György Konrád ist tot: Der ewige Regimegegner
Der ungarische Schriftsteller, Holocaust-Überlebende und Dissident György Konrád ist mit 86 Jahren gestorben. Ein Nachruf auf einen großen Europäer.
Wenn man das Leben von György Konrád auf den Punkt bringen will, so war er ein ewiger Regimegegner.

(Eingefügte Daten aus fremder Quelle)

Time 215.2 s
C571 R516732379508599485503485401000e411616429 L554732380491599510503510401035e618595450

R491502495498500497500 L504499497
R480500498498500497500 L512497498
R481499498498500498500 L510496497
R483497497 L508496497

Einer, der der Versuchung der Emigration widerstanden hat und seine intellektuelle Kraft im Inneren zur Wirkung brachte.
Wie er mit seiner bürgerlich-jüdischen Familie in einem Dorf das Wüten der Nazis und ungarischen Pfeilkreuzler überlebte, beschreibt er in seinem 2003 erschienenen autobiografischen Roman „Glück“. Glück war es, dass die Familie Konrád in der Ortschaft Berettyóújfalus, wo damals Tausend Juden lebten, als einzige vollzählig blieb. Keiner der Klassenkameraden überlebte den Holocaust.
Im Realsozialismus durfte Konrád zunächst am Russischen Institut der Universität studieren. Als dieses 1953 in Lenin-Institut umbenannt wurde, war für ihn kein Platz mehr. Erst später konnte er ein Ungarisch-Studium abschließen. Die Karriere als Mitarbeiter der kritischen Zeitschrift Életképek (Lebensbilder) endete schon nach kurzer Zeit mit dem Aufstand von 1956, den Konrád an der Seite einer bewaffneten Studentengruppe erlebte. Obwohl er nun von Gelegenheitsarbeiten leben musste, folgte er seinen Freunden und seiner Schwester Eva nicht in den Westen.
Eine Anstellung bei der Vormundschaftsbehörde in Budapest lieferte ihm Material für sein Romandebüt „Der Besucher“ (1969) – eine Milieustudie über das Elend, das es im sozialistischen Staat nicht geben durfte. Protagonisten sind Obdachlose, Schwachsinnige und Gewalttäter.
Veröffentlichung kritischer Romane
In den Sechzigern arbeitete Konrád als Lektor und kümmerte sich vorrangig um Werkausgaben russischer Klassiker. Im sich damals entwickelnden intellektuellen Milieu fand er eine geistige Heimat, die ihm auch eine Zusammenarbeit mit anderen Autoren ermöglichte. Die Veröffentlichung kritischer Romane und soziologischer Studien blieb trotz Schikanen durch die Politische Polizei ohne Konsequenzen.
Der Versuch, das Manuskript eines Freundes in den Westen zu schmuggeln, brachte ihm ein dreijähriges Reiseverbot ein. Erst 1976 konnte er ein Stipendium des Deutschen Akademischen Austauschdienstes (DAAD) annehmen, verbrachte ein Jahr in Berlin und ein weiteres in den USA.
György Konrád gehörte zu denen, die den Fall des Eisernen Vorhangs vorhersahen, was ihm die Kraft gab, auszuharren und seine Bücher, die im Ausland reißend Absatz fanden, zu Hause im Samisdat zu publizieren. Nach 1989 wurde er mit Literaturpreisen und Auszeichnungen überhäuft und lebte auch sein privates Glück, das ihn 1994 mit über 60 Jahren zum fünften Mal zum Vater machte. Von 1997 bis 2003 leitete Konrád als erster Ausländer die Berliner Akademie der Künste. Anfang der Neunziger stand er dem internationalen PEN-Club vor.
Dass der international gefeierte Schriftsteller in seinen letzten Lebensjahren durch Viktor Orbáns rückwärtsgewandte Kulturpolitik neuerlich zum Dissidenten wurde, passt ins Bild des Mannes, der am Freitag im Alter von 86 Jahren in Budapest in den Parnass eingegangen ist.